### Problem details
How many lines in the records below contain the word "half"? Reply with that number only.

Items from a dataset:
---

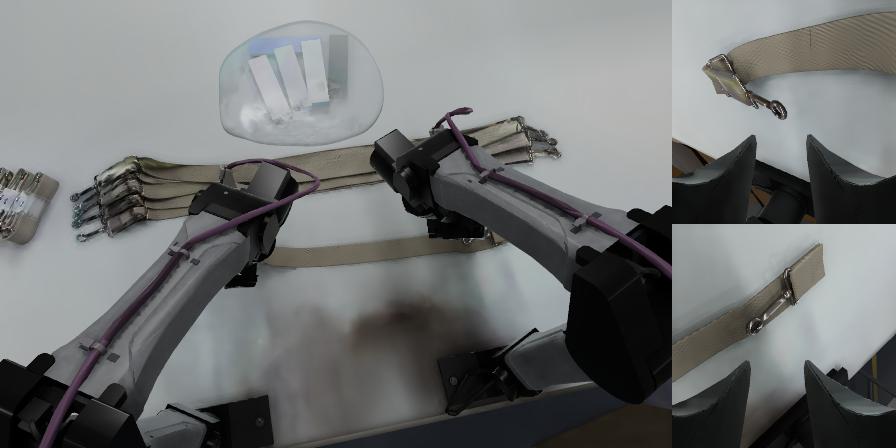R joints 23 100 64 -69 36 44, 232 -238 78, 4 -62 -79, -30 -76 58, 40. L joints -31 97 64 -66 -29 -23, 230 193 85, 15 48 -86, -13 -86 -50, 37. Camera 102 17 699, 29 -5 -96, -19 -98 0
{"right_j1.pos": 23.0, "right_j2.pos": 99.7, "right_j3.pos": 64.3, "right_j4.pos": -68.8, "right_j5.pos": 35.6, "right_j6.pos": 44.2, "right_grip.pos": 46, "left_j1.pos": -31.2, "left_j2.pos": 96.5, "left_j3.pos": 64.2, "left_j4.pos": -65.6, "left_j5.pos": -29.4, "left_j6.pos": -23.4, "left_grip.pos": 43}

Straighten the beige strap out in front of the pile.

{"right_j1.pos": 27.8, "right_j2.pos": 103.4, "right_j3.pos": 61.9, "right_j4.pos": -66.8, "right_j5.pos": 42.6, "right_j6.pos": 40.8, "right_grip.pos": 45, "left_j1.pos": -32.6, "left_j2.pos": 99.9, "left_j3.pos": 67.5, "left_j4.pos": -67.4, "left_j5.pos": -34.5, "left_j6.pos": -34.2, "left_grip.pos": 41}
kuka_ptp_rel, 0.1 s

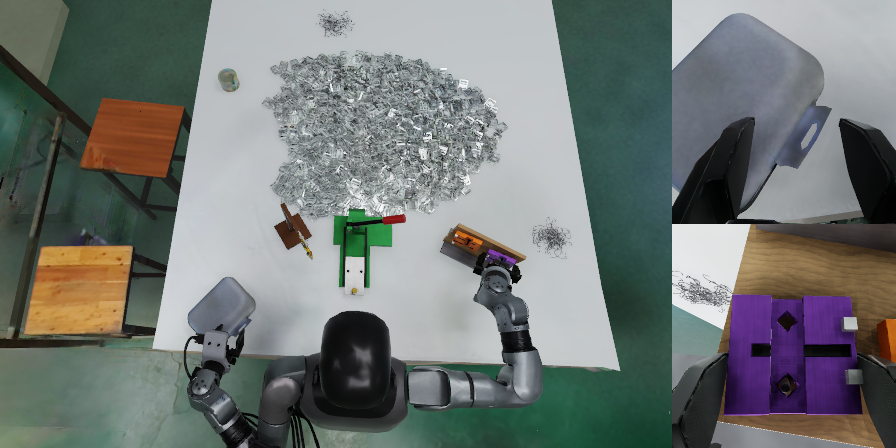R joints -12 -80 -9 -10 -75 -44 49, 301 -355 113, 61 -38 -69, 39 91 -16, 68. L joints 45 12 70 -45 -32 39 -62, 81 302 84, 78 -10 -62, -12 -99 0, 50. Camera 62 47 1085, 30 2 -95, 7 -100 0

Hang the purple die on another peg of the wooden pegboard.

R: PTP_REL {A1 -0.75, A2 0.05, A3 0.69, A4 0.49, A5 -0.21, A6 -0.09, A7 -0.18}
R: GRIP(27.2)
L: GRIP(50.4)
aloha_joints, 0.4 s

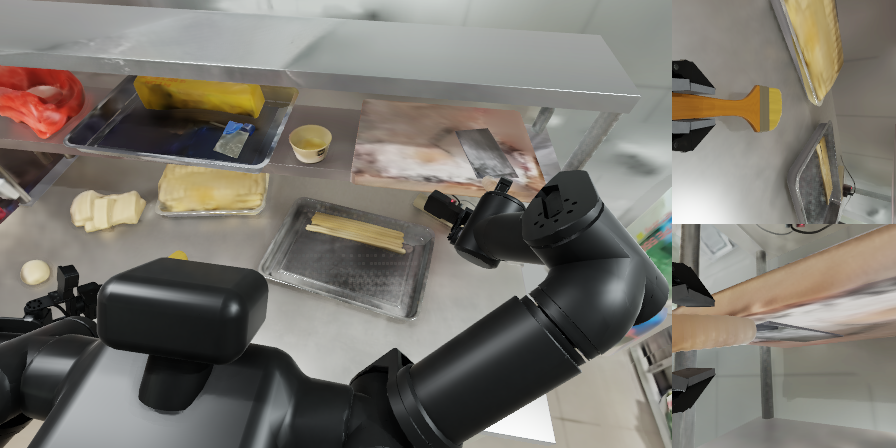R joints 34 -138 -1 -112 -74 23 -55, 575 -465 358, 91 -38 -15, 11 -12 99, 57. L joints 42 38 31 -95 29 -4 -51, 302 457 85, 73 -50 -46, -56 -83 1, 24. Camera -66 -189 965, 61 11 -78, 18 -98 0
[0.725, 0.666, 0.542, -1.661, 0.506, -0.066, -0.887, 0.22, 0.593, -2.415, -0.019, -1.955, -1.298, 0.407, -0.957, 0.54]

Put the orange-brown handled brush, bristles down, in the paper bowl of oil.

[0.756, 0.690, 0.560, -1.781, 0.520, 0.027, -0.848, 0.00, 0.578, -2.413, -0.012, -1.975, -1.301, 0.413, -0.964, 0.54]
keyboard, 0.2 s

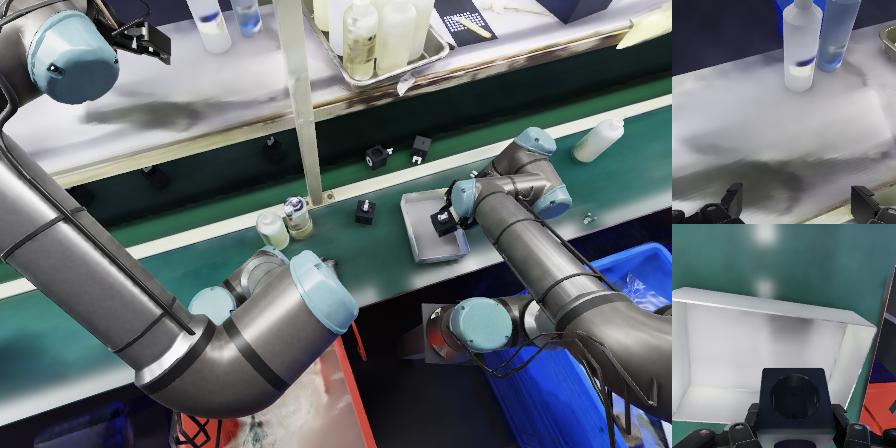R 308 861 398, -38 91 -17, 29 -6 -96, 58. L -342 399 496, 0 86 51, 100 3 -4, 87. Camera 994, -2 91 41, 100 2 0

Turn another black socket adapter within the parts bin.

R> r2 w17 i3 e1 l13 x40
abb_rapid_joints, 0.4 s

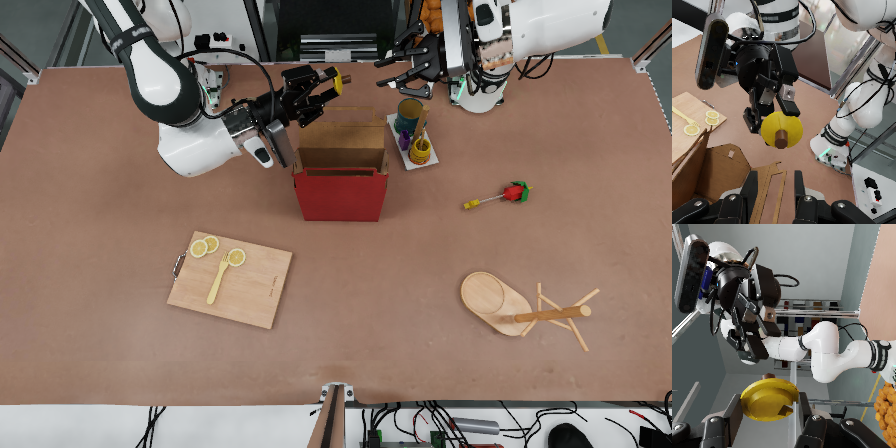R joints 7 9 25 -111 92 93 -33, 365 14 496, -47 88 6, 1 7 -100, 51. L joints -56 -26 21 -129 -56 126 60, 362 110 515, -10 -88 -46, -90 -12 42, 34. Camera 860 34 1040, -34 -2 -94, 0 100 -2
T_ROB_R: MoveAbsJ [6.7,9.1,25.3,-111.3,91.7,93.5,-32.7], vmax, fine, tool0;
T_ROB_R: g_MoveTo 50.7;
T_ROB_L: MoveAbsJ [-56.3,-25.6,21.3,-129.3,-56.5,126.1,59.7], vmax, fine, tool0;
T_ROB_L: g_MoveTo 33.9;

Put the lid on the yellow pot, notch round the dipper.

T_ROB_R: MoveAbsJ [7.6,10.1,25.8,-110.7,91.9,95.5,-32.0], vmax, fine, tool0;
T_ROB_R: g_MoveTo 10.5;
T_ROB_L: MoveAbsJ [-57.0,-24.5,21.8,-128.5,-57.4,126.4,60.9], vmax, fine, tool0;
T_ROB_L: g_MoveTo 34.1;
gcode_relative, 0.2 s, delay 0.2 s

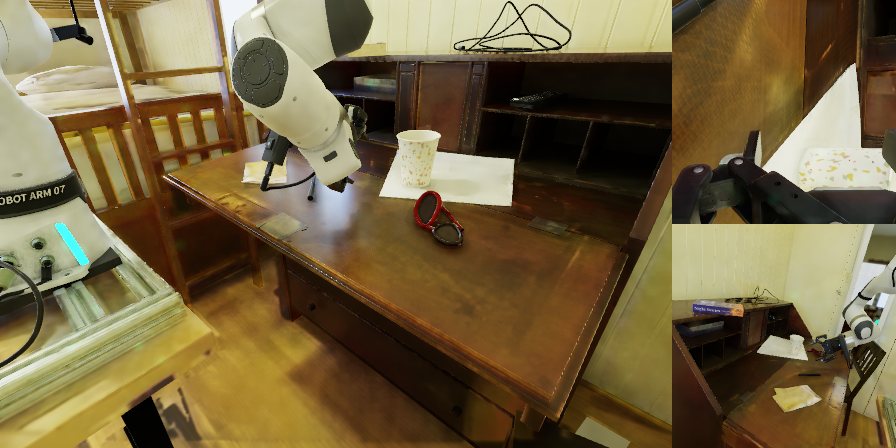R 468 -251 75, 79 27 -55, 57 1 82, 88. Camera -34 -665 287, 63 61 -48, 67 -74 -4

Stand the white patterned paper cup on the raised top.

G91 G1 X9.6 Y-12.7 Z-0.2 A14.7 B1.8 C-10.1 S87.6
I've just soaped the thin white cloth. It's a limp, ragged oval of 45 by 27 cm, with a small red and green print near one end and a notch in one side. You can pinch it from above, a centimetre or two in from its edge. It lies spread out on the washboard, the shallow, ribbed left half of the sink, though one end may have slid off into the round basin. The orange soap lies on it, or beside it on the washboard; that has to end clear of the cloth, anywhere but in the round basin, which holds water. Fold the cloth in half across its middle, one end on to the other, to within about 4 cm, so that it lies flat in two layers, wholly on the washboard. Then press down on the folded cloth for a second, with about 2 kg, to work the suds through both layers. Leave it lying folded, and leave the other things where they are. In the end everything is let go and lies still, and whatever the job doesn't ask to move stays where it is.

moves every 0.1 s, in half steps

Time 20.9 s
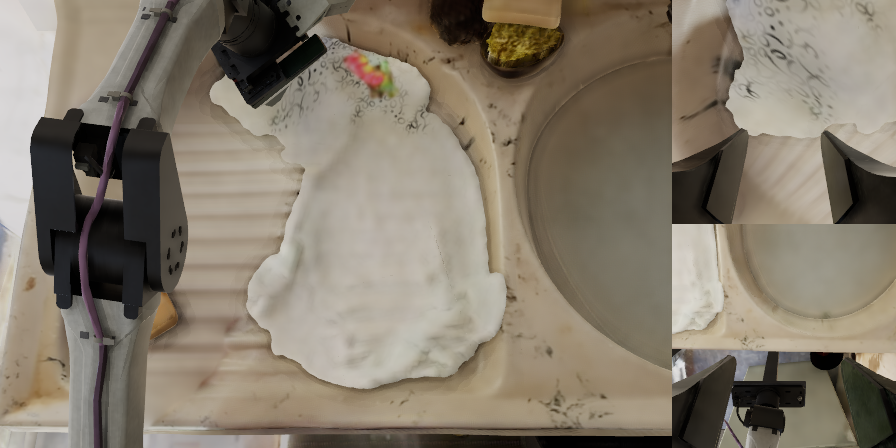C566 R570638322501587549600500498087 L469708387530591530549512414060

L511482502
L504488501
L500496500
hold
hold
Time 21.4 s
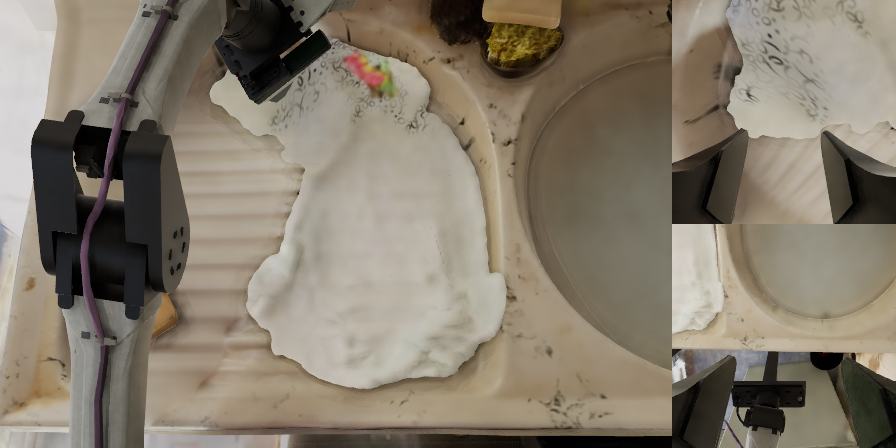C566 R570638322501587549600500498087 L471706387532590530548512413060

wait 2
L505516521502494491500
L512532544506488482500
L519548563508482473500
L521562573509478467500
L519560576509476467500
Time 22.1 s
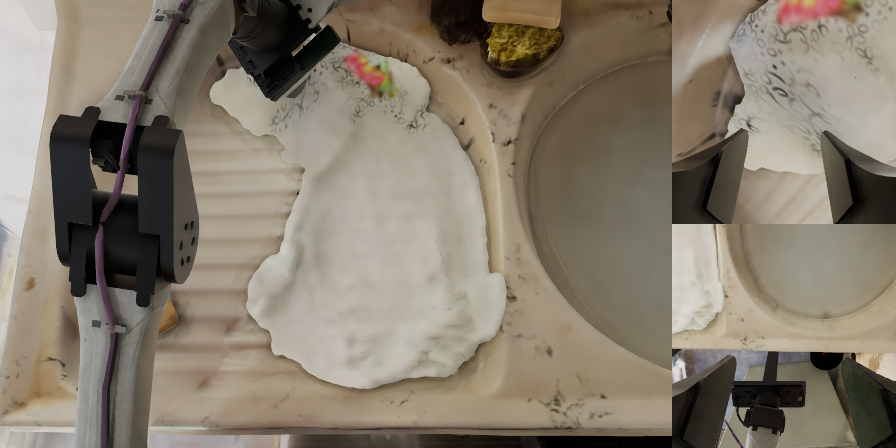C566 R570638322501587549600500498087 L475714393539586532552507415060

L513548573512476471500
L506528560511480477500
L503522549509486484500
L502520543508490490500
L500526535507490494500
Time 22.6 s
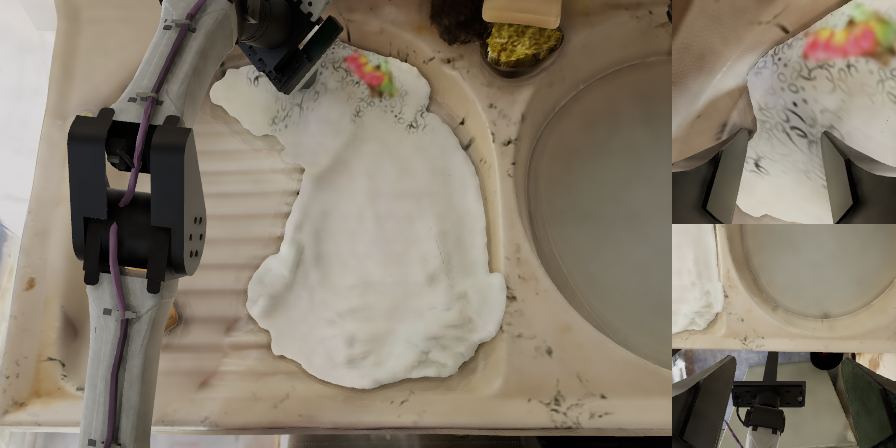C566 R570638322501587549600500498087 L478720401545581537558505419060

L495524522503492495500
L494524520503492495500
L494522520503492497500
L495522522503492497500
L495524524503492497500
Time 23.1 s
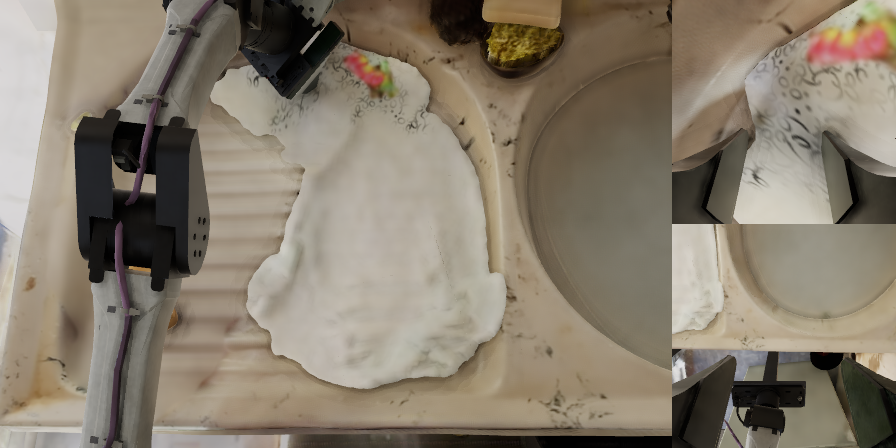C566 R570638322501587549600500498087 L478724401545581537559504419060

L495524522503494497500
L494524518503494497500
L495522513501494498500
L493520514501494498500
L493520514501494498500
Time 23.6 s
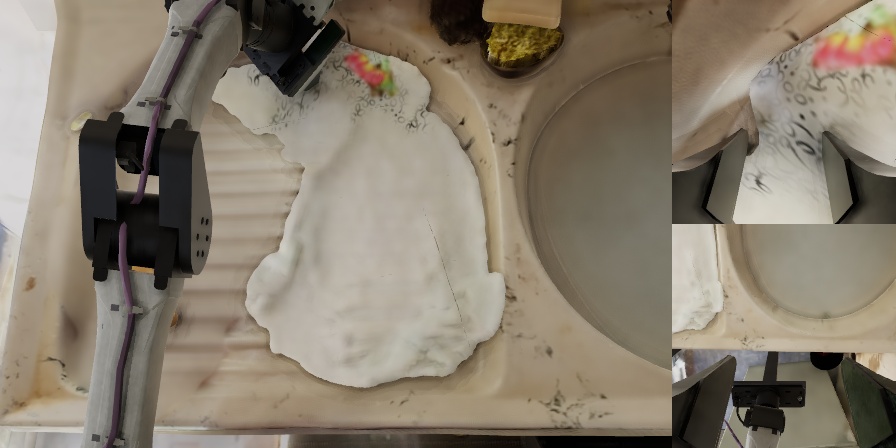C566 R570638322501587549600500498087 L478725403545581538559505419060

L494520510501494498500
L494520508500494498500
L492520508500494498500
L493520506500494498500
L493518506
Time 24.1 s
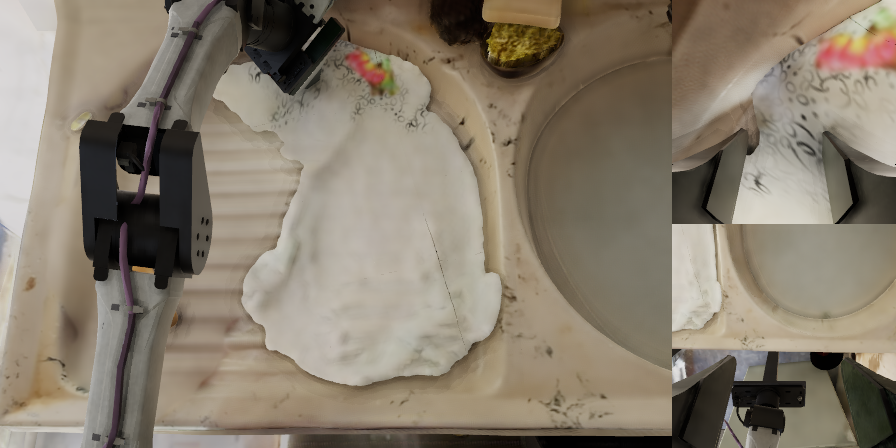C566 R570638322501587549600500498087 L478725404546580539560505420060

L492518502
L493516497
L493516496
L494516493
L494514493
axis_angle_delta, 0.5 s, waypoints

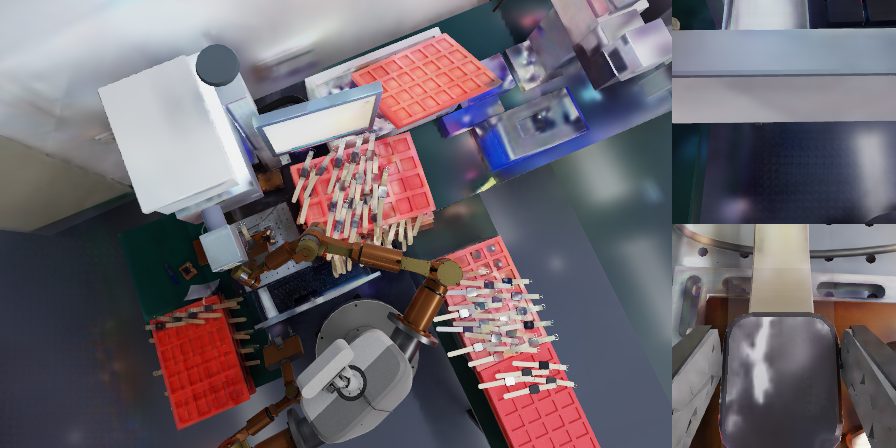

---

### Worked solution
2